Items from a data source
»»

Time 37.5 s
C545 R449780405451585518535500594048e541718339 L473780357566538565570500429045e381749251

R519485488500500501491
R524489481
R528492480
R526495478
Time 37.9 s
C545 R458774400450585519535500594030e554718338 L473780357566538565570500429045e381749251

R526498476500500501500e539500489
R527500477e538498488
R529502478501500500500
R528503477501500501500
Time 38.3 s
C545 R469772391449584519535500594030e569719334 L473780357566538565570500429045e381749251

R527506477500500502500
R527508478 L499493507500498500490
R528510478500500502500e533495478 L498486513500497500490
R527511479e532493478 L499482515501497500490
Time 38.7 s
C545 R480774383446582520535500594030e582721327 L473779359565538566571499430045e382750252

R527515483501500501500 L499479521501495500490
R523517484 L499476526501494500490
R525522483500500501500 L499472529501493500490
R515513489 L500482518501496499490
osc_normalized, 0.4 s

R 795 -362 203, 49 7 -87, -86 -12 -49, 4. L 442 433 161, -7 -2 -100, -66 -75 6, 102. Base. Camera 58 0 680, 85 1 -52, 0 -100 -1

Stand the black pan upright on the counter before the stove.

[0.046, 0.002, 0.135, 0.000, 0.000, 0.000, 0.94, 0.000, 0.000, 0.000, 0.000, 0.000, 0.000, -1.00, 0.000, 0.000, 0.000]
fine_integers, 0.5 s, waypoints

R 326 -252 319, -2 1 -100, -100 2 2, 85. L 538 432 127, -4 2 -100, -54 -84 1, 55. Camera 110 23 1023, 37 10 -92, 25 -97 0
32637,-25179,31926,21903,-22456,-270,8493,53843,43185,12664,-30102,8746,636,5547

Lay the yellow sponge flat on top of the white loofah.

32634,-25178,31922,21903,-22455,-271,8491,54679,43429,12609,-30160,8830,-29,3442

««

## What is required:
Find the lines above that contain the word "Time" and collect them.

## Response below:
Time 37.5 s
Time 37.9 s
Time 38.3 s
Time 38.7 s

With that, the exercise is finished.